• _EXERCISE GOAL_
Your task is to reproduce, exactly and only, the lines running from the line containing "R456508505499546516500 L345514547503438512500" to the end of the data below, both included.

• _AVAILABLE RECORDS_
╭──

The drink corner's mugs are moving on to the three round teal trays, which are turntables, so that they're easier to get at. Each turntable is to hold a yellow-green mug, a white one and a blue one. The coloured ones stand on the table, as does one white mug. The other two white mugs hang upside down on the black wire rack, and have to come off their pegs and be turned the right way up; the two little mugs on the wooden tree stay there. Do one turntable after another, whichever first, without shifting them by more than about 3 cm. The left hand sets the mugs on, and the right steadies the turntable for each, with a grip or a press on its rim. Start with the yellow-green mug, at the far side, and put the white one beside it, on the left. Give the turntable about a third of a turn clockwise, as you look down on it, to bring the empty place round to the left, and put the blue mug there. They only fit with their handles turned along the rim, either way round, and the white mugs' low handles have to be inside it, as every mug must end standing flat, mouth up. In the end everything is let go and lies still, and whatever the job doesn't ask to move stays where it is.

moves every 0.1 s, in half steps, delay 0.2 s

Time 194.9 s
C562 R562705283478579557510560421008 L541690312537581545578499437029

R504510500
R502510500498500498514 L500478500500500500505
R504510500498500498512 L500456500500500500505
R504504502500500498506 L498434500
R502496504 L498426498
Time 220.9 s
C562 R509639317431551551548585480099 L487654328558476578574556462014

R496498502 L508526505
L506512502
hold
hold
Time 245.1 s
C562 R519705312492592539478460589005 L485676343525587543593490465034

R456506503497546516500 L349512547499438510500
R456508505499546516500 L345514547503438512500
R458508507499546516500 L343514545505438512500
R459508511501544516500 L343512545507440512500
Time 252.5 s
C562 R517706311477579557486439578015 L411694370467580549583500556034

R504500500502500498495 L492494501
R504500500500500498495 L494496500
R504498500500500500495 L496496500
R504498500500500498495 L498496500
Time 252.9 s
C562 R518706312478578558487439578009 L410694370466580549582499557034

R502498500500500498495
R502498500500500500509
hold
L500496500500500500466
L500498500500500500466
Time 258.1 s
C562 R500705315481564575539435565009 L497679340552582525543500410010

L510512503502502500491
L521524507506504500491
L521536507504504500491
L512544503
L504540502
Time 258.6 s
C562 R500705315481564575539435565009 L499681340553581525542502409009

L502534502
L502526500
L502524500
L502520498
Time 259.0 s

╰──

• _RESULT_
R456508505499546516500 L345514547503438512500
R458508507499546516500 L343514545505438512500
R459508511501544516500 L343512545507440512500
Time 252.5 s
C562 R517706311477579557486439578015 L411694370467580549583500556034

R504500500502500498495 L492494501
R504500500500500498495 L494496500
R504498500500500500495 L496496500
R504498500500500498495 L498496500
Time 252.9 s
C562 R518706312478578558487439578009 L410694370466580549582499557034

R502498500500500498495
R502498500500500500509
hold
L500496500500500500466
L500498500500500500466
Time 258.1 s
C562 R500705315481564575539435565009 L497679340552582525543500410010

L510512503502502500491
L521524507506504500491
L521536507504504500491
L512544503
L504540502
Time 258.6 s
C562 R500705315481564575539435565009 L499681340553581525542502409009

L502534502
L502526500
L502524500
L502520498
Time 259.0 s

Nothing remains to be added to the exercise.